Within moments they had loaded up the landspeeder with their provisions. Doallyn located a length of sun-shield material in a locker, and they were able to improvise a burnoose for him. They stowed the rest of the material in the baggage compartment of the vehicle.
At Doallyn’s signal, Yarna hoisted her bulk into the passenger’s seat of the speeder. It was a tight squeeze, but she made it.

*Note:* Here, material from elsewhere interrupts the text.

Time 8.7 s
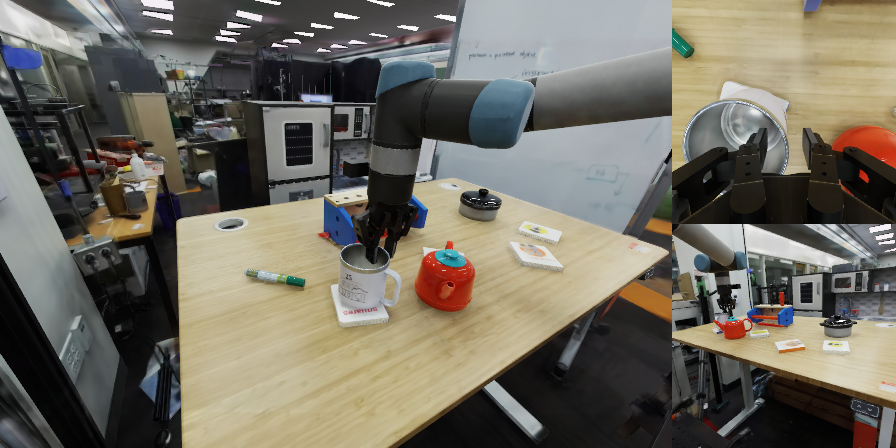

The guard opened the outer door to the motor pool, then, feeling the cold night air, both hastily donned the jackets.
“Let’s go,” the Askajian dancer said impatiently, when her companion remained standing beside the landspeeder.
“I should have gone back to the barracks,” Doallyn said, regarding the entrance into the palace.
“Why?”
“All I have as a weapon is my blaster, and no extra charges,” he said. “There are wild banthas out there, and krayt dragons. It’s a long way across the Jundland Wastes to Mos Eisley …”
“How far?”
“Twenty-five hundred klicks … as the shell-bat flies.”
“A what?”
“Flying reptile from my world.”
Yarna felt a flicker of curiosity. “Which planet is that?”
“Geran, Mneon System.”
Yarna glanced over her shoulder at the entrance to the palace. “Do you really want to go back in there?”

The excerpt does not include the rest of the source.